Наконец-то пришла Лена, а с ней какая-то маленькая женщина с веснушчатым, словно напуганным лицом. Женщина вошла робко, бочком, смешно семеня ногами, она села на стул, взяла руку Григория, прижалась к ней щекой, слезы ручьем хлынули у нее из глаз.
Григорий высвободил руку и, краснея, всматриваясь в нее, спросил:
— Это вы?
Да, он понял, что это она. И Григорию стало не по себе оттого, что она плачет над ним, как над иконой или над покойником.
— Бросьте. Не нужно. Бросьте плакать! — почти прокричал он. — Ненавижу слезы.
— Ой, миленький! Ой, голубочек, золотце мое! — запричитала женщина, все не отпуская его руку и содрогаясь всем телом.
— Как вас зовут?
— Да Катериной…
— Откуда вы?
— Из совхоза «Октябрьский».
— Почему стояла на переезде? Что с вами тогда было?
— Да напужалась же я. Как глянула — поезд идет, так вся обомлела. Тележка, окаянная, застряла. Железная ведь: поезд-то сойти мог… Я и так и эдак ее — не строну, хоть плачь…
— Тележка? — Григорий взглянул удивленно на женщину. — Вы бы платком замахали. Машинист увидел бы издали… А вы, значит, собой рисковали, могли бы погибнуть…
— Не сообразила, хоть и ребятишек своих, без отца-то остались, жа-а-лко… Сынок, что ж ты за них, за меня, дуру, без ног?.. Как же, а? Жи-ить, сыночек, как же? Все тебя искала… Вся извелась. Помочь чем, сынок?
Вошел доктор, поправил очки и сказал:
— Больному нужен покой.
Григорий и Катерина встретились глазами. Катерина испытывала материнскую жалость к этому парню, ей хотелось прижать его голову к своему сердцу, и слезы благодарности опять полились из ее добрых, кротких глаз.
— Не надо, не надо!.. — строго сказал Григорий. — Это не имеет никакого значения.
— Успокойтесь, — сказала Лена.
Женщина разрыдалась. Доктор опять поправил очки и неуверенно сказал:
— Все хорошо будет. Не волнуйтесь. Он будет жить. Он богатырь.
— Слышишь, Гриша, — Лена стиснула руку Григория.
— А теперь прошу, — доктор проницательно взглянул в лицо Лены — что-то строгое, отцовское было в этом взгляде, и девушка слегка побледнела и стояла натянутая, как струна. — Через сорок минут мы его повезем на аэродром.
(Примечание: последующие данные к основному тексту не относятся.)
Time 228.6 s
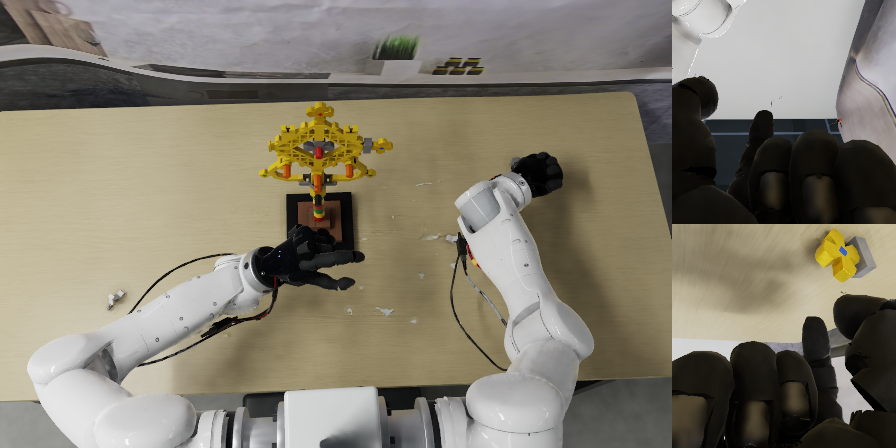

— Куда? Куда? — прошептала Лена и застыла с поднятыми руками.
Легкая тень радости, гордости и теплоты засветилась в пожилых умных глазах доктора: ему нравилось, что девушка так переживала.
— В Москву, на операцию. Больше ничего не спрашивайте, — предупредил следующий ее вопрос доктор.
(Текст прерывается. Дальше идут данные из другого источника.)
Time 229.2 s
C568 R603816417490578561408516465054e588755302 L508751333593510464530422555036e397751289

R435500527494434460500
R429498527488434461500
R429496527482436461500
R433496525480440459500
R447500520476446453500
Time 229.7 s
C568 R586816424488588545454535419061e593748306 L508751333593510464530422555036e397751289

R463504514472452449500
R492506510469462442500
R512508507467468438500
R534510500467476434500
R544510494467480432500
— Хорошо, я не буду… — облегченно вздохнула Лена.
Григорий улыбнулся женщине:
— Вы там по переезду не ходите больше.
Та откликнулась низким, хриплым от сдерживаемых рыданий, горловым голосом:
— Да что ты, миленький! — И замахала руками. — Да господи боже ты мой! Да возьми ж ты кровь мою! Я виноватая, я виноватая, казни меня, дурочку, ноженьки молоденькие из-за чего потерял! Я виноватая, я, я!
— Известно, дуры бабы, — проворчал Филипыч, все лежавший молча на своей койке. — Бог тебя простит, не ходи босая. Ох, жизнь человеческая! Знал бы, где упасть-то, сенцо и, верно, подстелил. А все суета, суета… да и благодать есть.
Битюгин, хмуро кусая пустой мундштук, вставил философично:
— Благодать твоя в книгах, которым я, к примеру, не шибко верю.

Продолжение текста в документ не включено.